Medication errors remain one of the leading causes of injuries and deaths in hospitals. These incidents occur in several, different scenarios.
Medication dosage errors are the most common. It can be particularly dangerous when a decimal point describing the dose is placed in the wrong location. For example, suppose a doctor writes a prescription for Colchicine. Instead of ordering the intended dose of "1.0 mg," he accidently writes or orders "10.0 mg," resulting in the patient getting ten times the dose prescribed. This decimal error can have catastrophic consequences for the patient. The higher dose could lead to Colchicine poisoning, which is similar to arsenic poisoning. The patient's internal organs could shut down and the patient would likely die within twenty-four to seventy-two hours.
Mistaken medication types are another common form of medication error. The names of some drugs are very similar to others, and a pharmacist or hospital nurse can mistake one drug for another, leading to the patient receiving the wrong medication.
Another form of medication error occurs when a medication is contraindicated because of the patient's condition, or because of other medications that the patient is taking. For example, there are certain medications that are not recommended for pregnant women. There are also medications that are not recommended for patients who have certain diseases. There are also medications for which it is recommended that they not be taken in combination with other medications or if they must be taken together, the patient should be monitored closely. For example, individuals who take Coumadin (a blood thinner) should not be prescribed certain types of antibiotics without having the prothrombin time (PT/INR) monitored on a daily basis to ensure that the two medications taken together are not causing excessive internal bleeding.
A less frequent but potentially dangerous type of medication error occurs when a medication order for one patient is placed in the chart of another patient. Hospitals should have medication reconciliation protocols in place to detect such errors before the patient is adversely affected. However, if undetected, the patient receiving the wrong medications over an extended period of time can suffer severe, adverse consequences. We represented an individual who was taken to the emergency room during the weekend because she was experiencing a cardiac condition known as atrial fibrillation. The emergency room physician examined the patient, consulted with the patient's cardiologist, and the decision was made to admit the patient to the hospital for monitoring. Unfortunately, at the same time that our client was seen in the emergency room, another patient who had significant psychiatric illnesses was admitted to the emergency room and examined by the same emergency room physician. After examining both patients, the emergency room physician placed a medication order that was intended for the psychiatric patient in the chart of our client, who had no history of any psychiatric illnesses. This resulted in our client being given potent antipsychotic and antidepressant medications over the next four days. These medications had multiple, well-known side effects including dizziness, drowsiness, weakness, blurred vision, confusion and fainting. On the fourth day in the hospital, our client was so drowsy, weak and confused from the medications that had been given to her in error that she fell and suffered a closed head injury and fractured vertebrae. We characterized that case as a "system failure case," meaning that the entire system, from the emergency room doctor to the patient's attending physician to the nurses and staff at the hospital, failed to detect the medication error.

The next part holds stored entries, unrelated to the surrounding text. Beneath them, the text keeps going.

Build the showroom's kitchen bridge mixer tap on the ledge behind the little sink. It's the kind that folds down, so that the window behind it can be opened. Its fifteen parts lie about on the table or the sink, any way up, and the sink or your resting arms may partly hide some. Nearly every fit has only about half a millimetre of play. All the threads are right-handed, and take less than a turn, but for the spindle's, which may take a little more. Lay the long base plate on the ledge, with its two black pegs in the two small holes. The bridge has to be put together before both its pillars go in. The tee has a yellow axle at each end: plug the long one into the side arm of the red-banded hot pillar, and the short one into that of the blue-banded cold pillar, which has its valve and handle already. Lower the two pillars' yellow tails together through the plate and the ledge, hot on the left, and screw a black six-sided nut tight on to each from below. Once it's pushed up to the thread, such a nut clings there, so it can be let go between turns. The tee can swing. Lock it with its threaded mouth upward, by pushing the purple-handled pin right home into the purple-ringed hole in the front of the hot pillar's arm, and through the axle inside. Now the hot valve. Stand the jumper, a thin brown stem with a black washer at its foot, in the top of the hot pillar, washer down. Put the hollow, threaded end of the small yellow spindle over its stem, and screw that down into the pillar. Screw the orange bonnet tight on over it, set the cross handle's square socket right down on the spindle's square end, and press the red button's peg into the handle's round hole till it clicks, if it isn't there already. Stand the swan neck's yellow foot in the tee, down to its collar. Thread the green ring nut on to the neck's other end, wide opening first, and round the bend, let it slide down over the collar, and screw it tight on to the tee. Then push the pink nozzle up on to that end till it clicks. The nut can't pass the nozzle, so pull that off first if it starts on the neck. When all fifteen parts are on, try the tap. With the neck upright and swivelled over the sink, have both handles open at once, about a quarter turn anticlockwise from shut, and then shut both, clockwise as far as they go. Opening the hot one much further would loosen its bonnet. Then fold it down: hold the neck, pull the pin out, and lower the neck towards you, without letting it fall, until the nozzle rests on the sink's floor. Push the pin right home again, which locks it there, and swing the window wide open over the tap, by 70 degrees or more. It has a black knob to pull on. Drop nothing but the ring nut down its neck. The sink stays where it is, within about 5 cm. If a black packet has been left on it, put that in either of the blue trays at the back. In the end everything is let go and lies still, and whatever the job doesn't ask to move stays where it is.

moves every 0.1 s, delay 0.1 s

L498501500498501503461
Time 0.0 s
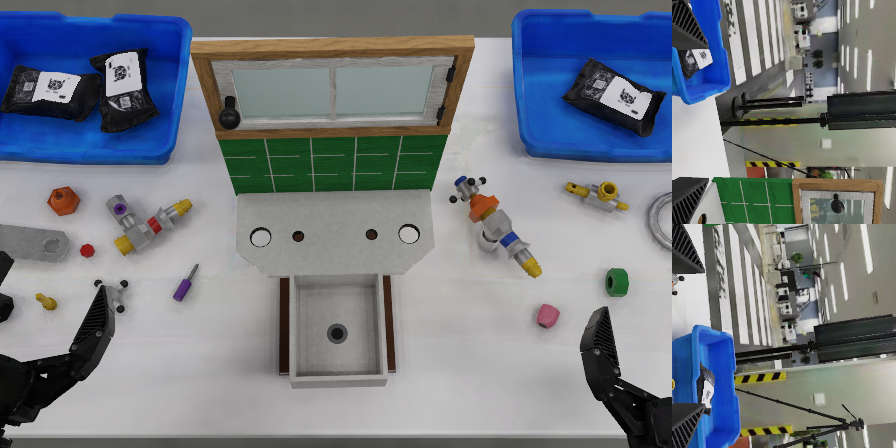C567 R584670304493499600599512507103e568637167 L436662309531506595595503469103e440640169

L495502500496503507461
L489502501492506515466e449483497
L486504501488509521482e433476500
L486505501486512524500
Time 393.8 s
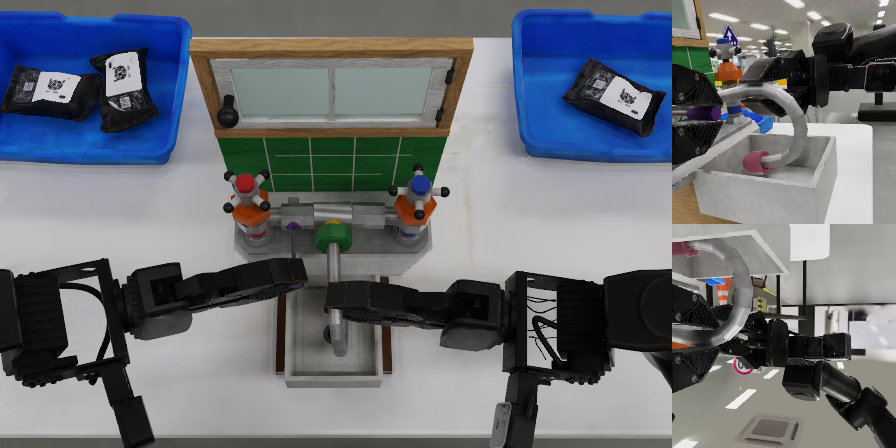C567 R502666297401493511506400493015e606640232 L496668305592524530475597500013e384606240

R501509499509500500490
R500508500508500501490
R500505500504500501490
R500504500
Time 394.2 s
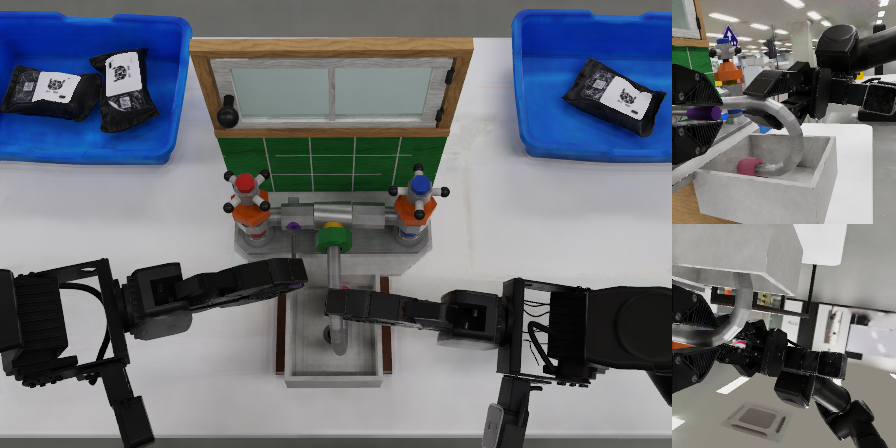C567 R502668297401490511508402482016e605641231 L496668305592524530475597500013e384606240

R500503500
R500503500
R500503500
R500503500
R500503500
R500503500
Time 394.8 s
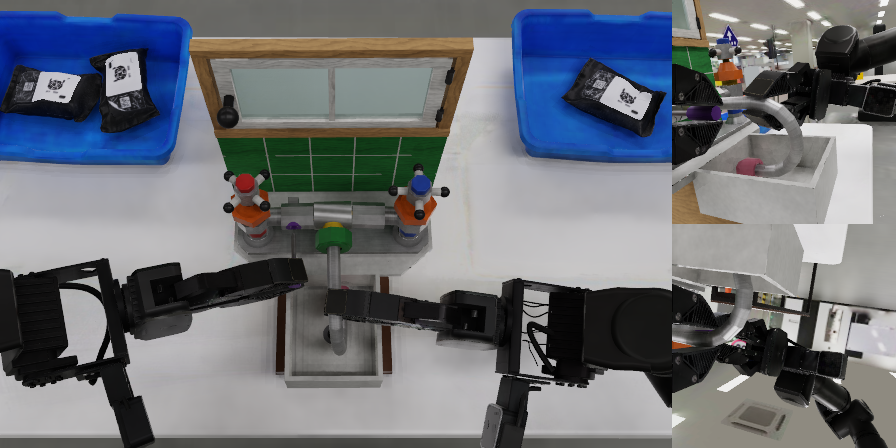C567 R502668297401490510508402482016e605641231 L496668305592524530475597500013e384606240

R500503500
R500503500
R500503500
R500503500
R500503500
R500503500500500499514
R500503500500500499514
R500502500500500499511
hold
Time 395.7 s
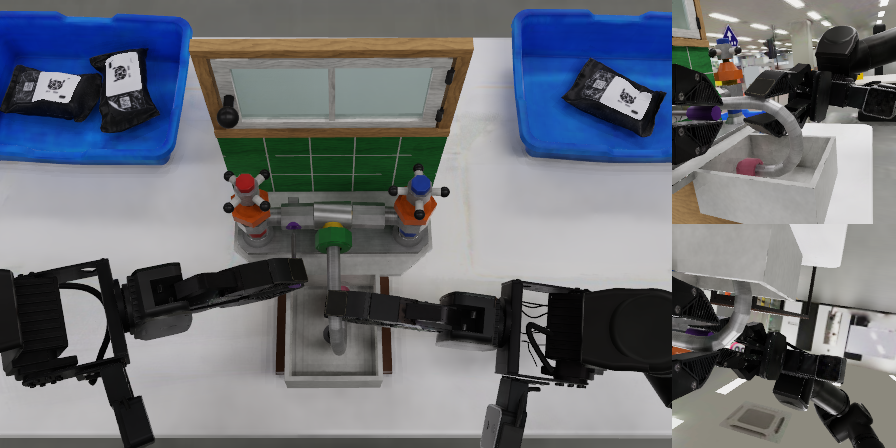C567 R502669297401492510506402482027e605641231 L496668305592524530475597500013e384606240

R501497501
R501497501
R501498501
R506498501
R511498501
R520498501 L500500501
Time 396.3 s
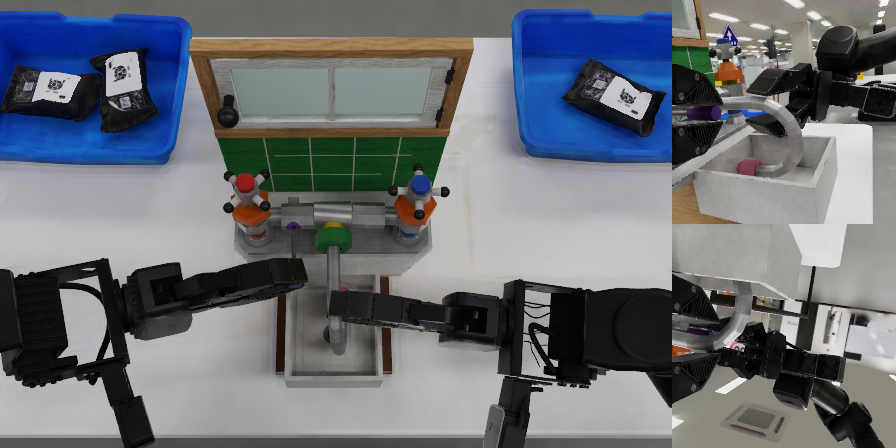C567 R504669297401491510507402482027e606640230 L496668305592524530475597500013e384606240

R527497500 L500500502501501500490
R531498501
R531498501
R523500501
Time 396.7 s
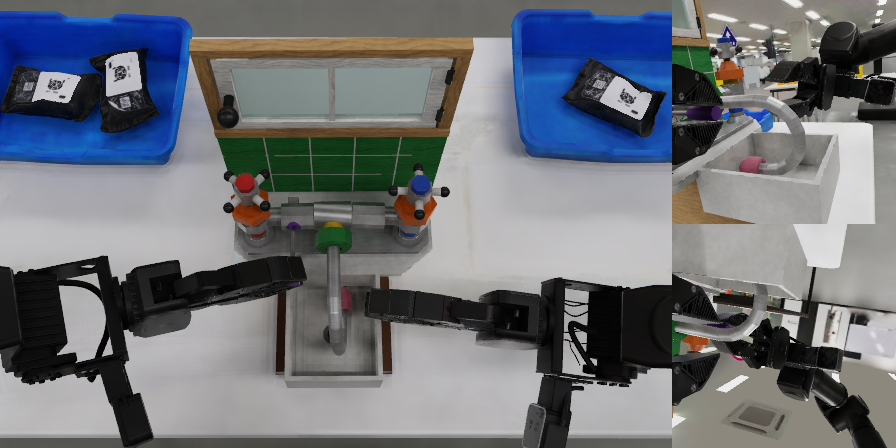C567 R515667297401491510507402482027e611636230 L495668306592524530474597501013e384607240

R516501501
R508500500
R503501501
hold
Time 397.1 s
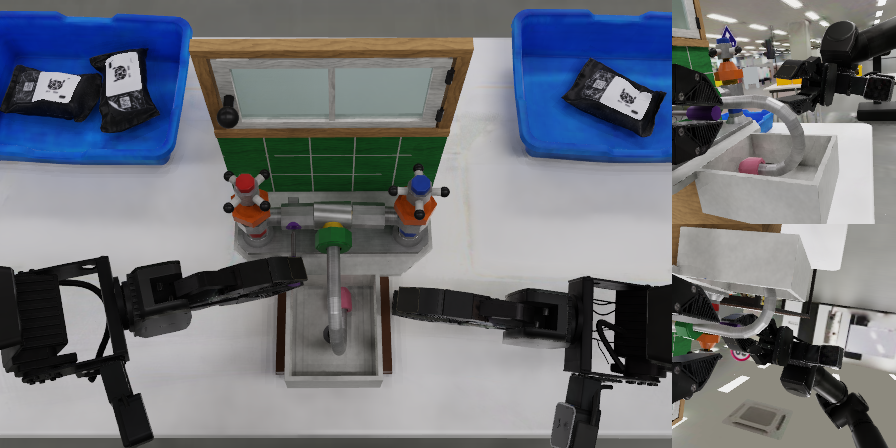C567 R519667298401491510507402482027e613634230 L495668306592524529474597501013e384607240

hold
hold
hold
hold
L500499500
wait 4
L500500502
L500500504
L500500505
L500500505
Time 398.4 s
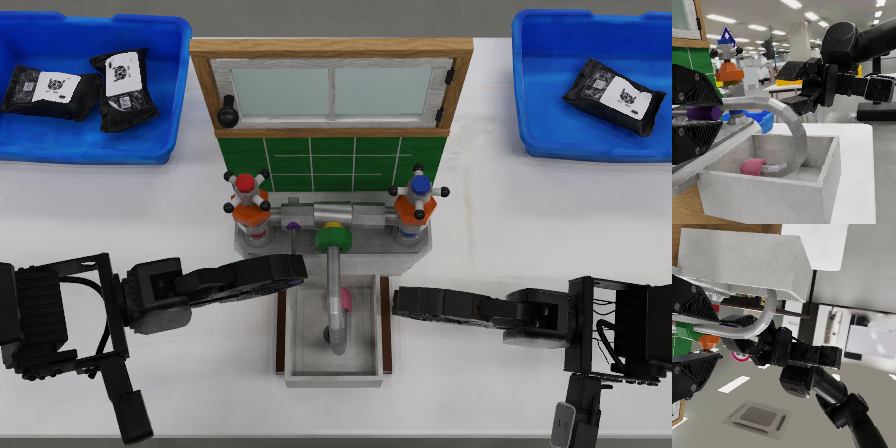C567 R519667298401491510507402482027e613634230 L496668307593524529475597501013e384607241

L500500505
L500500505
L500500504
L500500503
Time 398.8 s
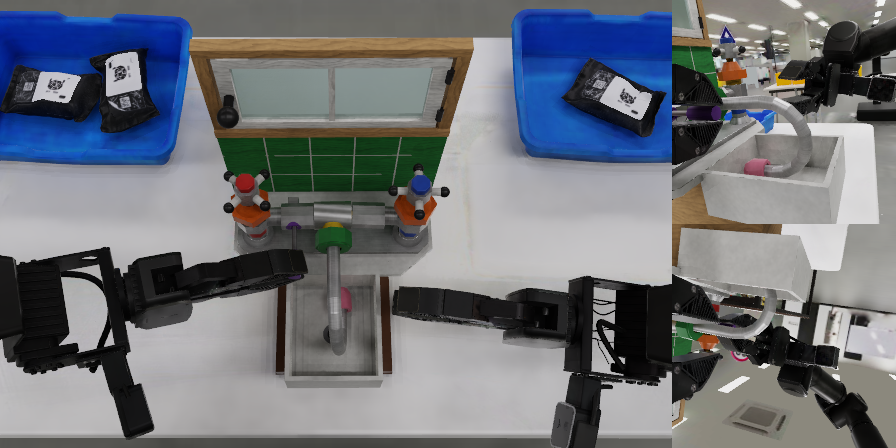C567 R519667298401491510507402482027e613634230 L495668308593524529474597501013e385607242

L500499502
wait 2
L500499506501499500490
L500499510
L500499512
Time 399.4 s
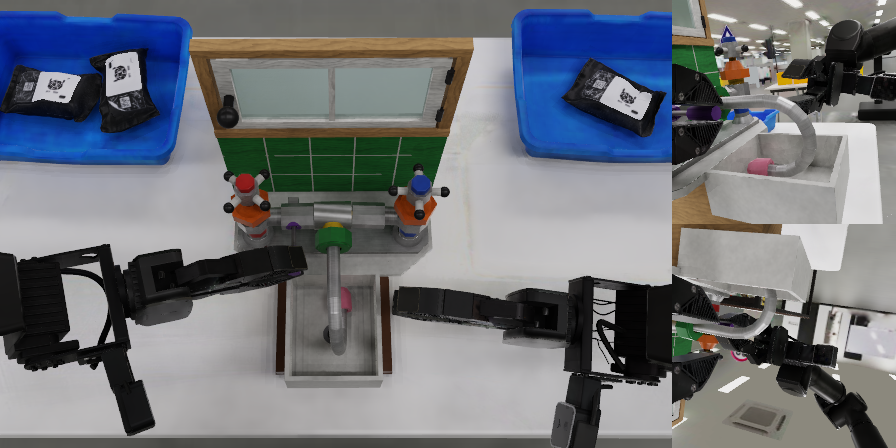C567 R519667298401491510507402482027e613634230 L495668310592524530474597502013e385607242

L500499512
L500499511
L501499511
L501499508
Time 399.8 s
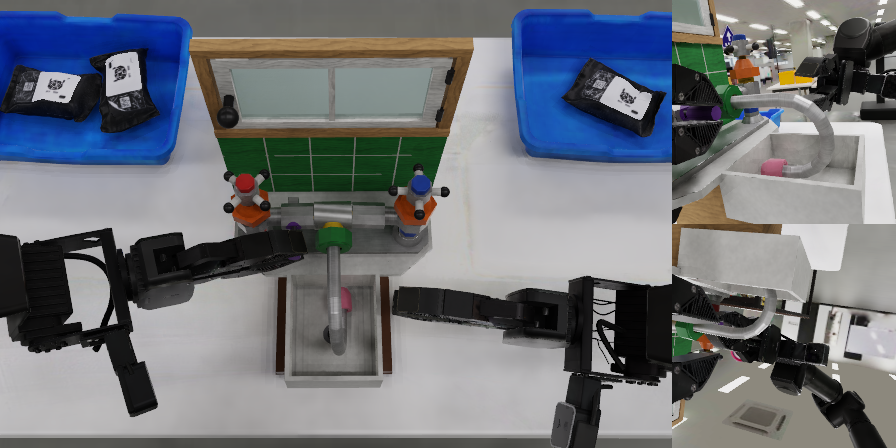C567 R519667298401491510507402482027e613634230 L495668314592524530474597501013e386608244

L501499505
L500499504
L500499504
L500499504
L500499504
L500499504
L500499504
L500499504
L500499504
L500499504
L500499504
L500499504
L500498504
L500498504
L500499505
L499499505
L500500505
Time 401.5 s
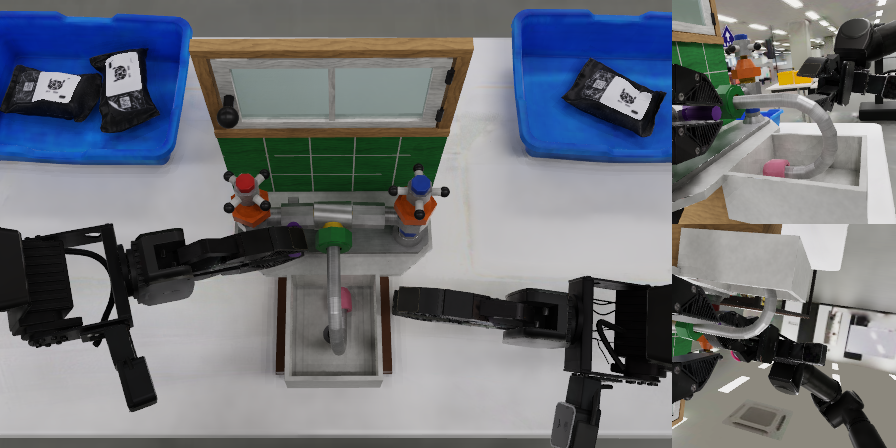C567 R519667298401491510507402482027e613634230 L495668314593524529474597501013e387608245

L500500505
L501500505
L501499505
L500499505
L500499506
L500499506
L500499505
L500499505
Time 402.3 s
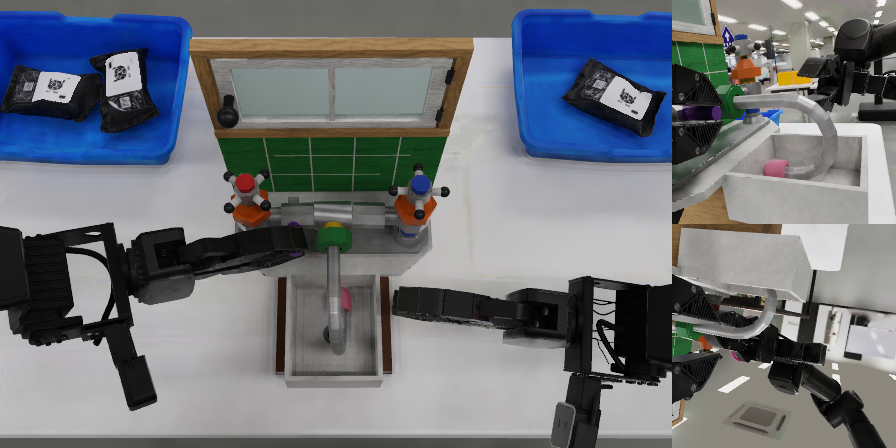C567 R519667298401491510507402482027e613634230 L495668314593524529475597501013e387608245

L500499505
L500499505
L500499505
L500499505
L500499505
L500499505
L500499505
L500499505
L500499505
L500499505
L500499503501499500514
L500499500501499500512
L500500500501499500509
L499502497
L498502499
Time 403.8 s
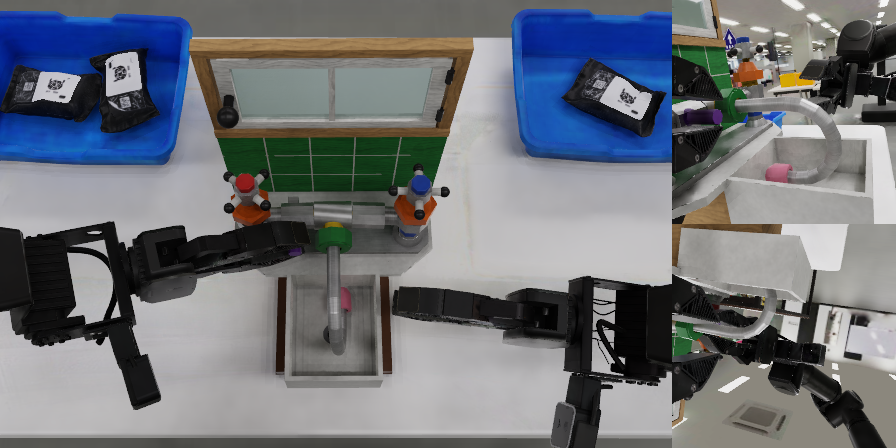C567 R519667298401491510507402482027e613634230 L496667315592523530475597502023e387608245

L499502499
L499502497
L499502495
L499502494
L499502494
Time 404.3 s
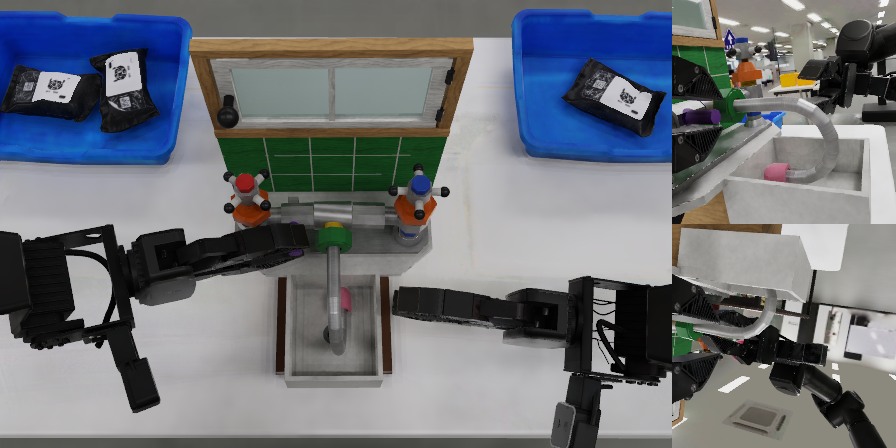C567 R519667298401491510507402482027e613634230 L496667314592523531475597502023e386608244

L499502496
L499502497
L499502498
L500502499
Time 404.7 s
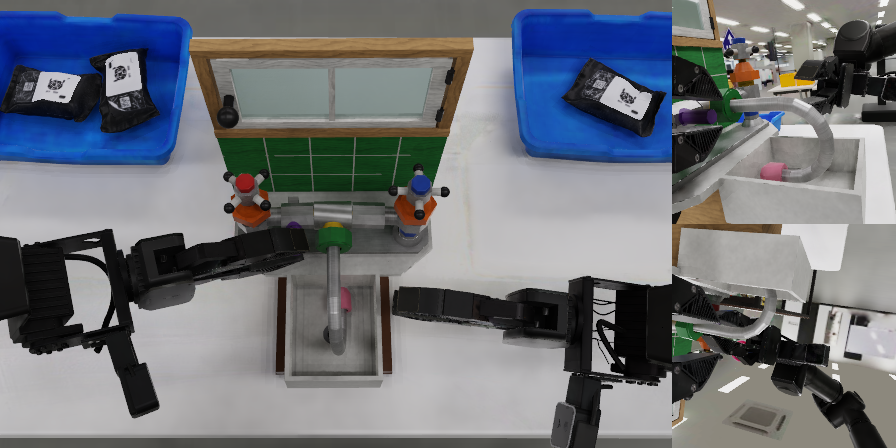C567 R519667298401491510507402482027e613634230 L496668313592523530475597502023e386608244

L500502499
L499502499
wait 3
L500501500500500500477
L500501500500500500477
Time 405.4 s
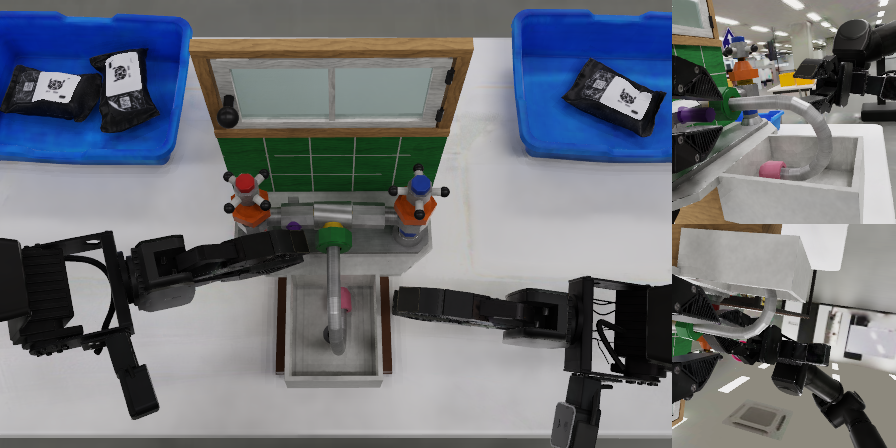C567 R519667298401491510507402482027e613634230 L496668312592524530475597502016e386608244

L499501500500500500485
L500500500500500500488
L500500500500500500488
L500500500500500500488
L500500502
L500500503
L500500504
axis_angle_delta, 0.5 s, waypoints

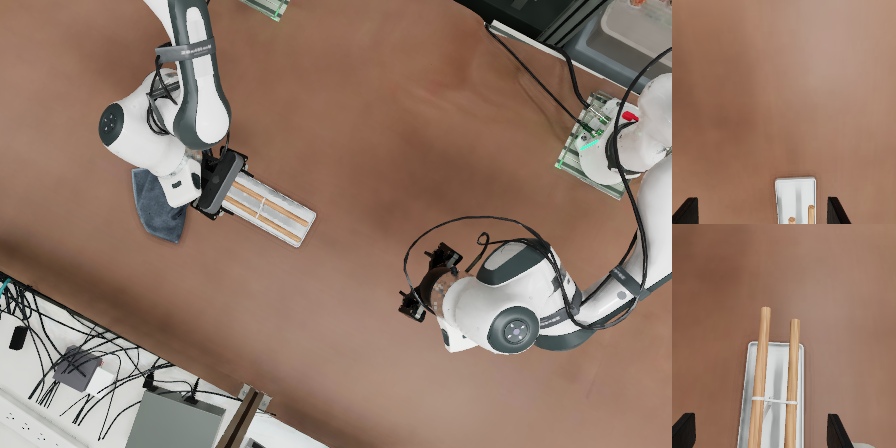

The number of people injured and killed by medication errors, and the cost of such errors, are staggering. Consider the following:
• 1.5 million patients are harmed by medications each year.
• 100,000 people die each year as a result of medication errors.
• 400,000 medication-related injuries occur each year in hospitals. That means there is approximately 1 medication error per patient every day.
• It has been estimated that injuries caused by medication errors result in $3.5 billion in additional medical costs.
Considering the staggering numbers of injuries and deaths, and the costs associated with medication errors, it is important that there be organizational policies, procedures and systems in place for ordering, dispensing and administering medications that are designed to minimize errors. These policies and procedures should be established system-wide, so that they apply to the management of the hospitals, and to the physician prescribers, pharmacists, nurses and others. When there is a breakdown in the system and a patient suffers serious injuries due to a medication error, such as the case described above, the wrongdoers should be held accountable.